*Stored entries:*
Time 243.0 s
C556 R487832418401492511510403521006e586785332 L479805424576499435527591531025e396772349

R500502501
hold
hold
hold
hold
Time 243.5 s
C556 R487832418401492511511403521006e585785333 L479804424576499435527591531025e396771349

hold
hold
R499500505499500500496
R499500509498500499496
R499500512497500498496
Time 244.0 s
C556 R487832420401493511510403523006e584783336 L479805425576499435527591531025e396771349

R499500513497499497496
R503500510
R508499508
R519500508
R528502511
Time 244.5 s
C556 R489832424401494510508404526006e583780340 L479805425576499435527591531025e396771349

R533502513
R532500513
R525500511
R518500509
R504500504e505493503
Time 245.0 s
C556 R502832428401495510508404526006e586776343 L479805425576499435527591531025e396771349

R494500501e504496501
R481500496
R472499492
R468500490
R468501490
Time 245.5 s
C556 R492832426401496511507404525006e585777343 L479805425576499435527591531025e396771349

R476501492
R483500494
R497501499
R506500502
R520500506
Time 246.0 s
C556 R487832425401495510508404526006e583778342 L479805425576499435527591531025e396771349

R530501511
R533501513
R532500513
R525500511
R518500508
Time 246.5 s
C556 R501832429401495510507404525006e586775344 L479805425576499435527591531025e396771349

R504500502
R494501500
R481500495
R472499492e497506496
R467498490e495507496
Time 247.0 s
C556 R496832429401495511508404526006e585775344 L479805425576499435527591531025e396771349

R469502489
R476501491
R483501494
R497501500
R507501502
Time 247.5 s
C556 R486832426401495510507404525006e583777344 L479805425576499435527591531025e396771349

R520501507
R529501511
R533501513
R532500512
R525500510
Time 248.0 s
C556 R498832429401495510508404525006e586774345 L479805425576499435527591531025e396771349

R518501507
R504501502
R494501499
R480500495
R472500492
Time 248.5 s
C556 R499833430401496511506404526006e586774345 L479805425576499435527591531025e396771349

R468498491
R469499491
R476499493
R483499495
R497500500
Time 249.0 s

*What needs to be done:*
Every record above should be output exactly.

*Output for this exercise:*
Time 243.0 s
C556 R487832418401492511510403521006e586785332 L479805424576499435527591531025e396772349

R500502501
hold
hold
hold
hold
Time 243.5 s
C556 R487832418401492511511403521006e585785333 L479804424576499435527591531025e396771349

hold
hold
R499500505499500500496
R499500509498500499496
R499500512497500498496
Time 244.0 s
C556 R487832420401493511510403523006e584783336 L479805425576499435527591531025e396771349

R499500513497499497496
R503500510
R508499508
R519500508
R528502511
Time 244.5 s
C556 R489832424401494510508404526006e583780340 L479805425576499435527591531025e396771349

R533502513
R532500513
R525500511
R518500509
R504500504e505493503
Time 245.0 s
C556 R502832428401495510508404526006e586776343 L479805425576499435527591531025e396771349

R494500501e504496501
R481500496
R472499492
R468500490
R468501490
Time 245.5 s
C556 R492832426401496511507404525006e585777343 L479805425576499435527591531025e396771349

R476501492
R483500494
R497501499
R506500502
R520500506
Time 246.0 s
C556 R487832425401495510508404526006e583778342 L479805425576499435527591531025e396771349

R530501511
R533501513
R532500513
R525500511
R518500508
Time 246.5 s
C556 R501832429401495510507404525006e586775344 L479805425576499435527591531025e396771349

R504500502
R494501500
R481500495
R472499492e497506496
R467498490e495507496
Time 247.0 s
C556 R496832429401495511508404526006e585775344 L479805425576499435527591531025e396771349

R469502489
R476501491
R483501494
R497501500
R507501502
Time 247.5 s
C556 R486832426401495510507404525006e583777344 L479805425576499435527591531025e396771349

R520501507
R529501511
R533501513
R532500512
R525500510
Time 248.0 s
C556 R498832429401495510508404525006e586774345 L479805425576499435527591531025e396771349

R518501507
R504501502
R494501499
R480500495
R472500492
Time 248.5 s
C556 R499833430401496511506404526006e586774345 L479805425576499435527591531025e396771349

R468498491
R469499491
R476499493
R483499495
R497500500
Time 249.0 s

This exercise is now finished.